Gov. Pat McCrory, who succeeded former Gov. Beverly Perdue in January, proposed a budget last month that would more than double the JDIG allowance to $32.6 million for the year beginning in July and $43.6 million the following year.
MetLife announced last month it would move 2,600 jobs from offices in Massachusetts, Connecticut, Rhode Island, Pennsylvania, New Jersey and California to Charlotte and the Raleigh suburb of Cary. Charlotte will become the U.S. headquarters for MetLife's retail insurance business and Cary will host a global technology and operations hub. Average salaries will be around $80,000.
Dickinson also alerted new Commerce Secretary Sharon Decker less than three weeks before the MetLife deal was announced that the $2 million McCrory was prepared to offer the company from the One North Carolina Fund would speed the fund's depletion.
Along with promises to other companies, the MetLife offer would push the tax breaks disbursed at McCrory's discretion to $13.5 million of the allowed $14 million, forcing any new business opportunities to wait until a new state budget in July replenished the funding, Dickinson said.
"At a point in the very near future we will have to tell prospective grantees that we cannot award their grants until after 7/1/2013," Dickinson emailed Decker.
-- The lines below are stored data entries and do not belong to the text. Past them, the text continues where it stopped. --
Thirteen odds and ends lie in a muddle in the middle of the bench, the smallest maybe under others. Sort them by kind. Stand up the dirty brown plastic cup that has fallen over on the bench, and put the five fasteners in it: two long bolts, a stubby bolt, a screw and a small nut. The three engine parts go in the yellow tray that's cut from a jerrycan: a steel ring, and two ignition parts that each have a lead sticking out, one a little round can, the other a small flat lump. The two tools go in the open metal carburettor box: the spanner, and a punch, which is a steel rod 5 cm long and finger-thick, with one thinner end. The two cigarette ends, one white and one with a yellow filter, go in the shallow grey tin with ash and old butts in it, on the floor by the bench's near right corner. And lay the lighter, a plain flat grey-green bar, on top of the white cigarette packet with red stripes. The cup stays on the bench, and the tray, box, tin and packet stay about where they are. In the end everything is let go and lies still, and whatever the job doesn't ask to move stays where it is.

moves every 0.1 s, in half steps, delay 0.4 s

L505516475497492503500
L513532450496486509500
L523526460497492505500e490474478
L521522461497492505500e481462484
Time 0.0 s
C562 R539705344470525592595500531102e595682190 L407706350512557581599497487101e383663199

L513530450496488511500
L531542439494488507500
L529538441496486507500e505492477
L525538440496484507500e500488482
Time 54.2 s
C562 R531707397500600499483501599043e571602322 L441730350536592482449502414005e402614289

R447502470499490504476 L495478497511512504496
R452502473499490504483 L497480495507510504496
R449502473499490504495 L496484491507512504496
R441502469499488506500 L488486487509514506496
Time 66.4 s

Dickinson said in a February email the JDIG cap would be reached by mid-April. He did not respond to messages. Companies haven't yet been denied tax breaks under the recruitment programs because neither program has hit its cap, Commerce Department spokesman Josh Ellis said Tuesday.
The limits set in North Carolina law are designed to prevent the state from giving away too much to companies hungry for the biggest incentives, said Allan Freyer, a former economic development consultant and now a policy analyst at the left-leaning North Carolina Budget & Tax Center. The two incentive programs are designed to close a deal getting companies to move or increase jobs in North Carolina.
The limits are "not something that could just be waived at the governor's discretion. It would have to be passed by the Legislature," Freyer said Tuesday. "I think it's an open question whether or not the Legislature would do that."
While the two discretionary incentive programs are intensely negotiated by state business recruiters and consultants that big companies like MetLife hire to maximize deals involving new jobs, the millions of dollars they represent are a fraction of the tax breaks embedded in North Carolina law.
The General Assembly's Fiscal Research Division said in its newly released annual report that North Carolina gave up nearly $1.25 billion in economic development tax breaks last year. Sales tax exemptions accounted for nearly $690 million to farmers, manufacturers, loggers, fishers and artisan bakeries.
Another $37 million in standard tax credits available to growing businesses was claimed last year, the report said. MetLife was expected to qualify for nearly $1.4 million in job creation and investment tax credits for its Wake County site, newly released documents show. The Commerce Department did not provide an estimate of the company's credits for its Mecklenburg County site, but the amount was expected to be comparable.
McCrory is examining the state's incentive programs and other economic development policies as he works to revamp the state Commerce Department.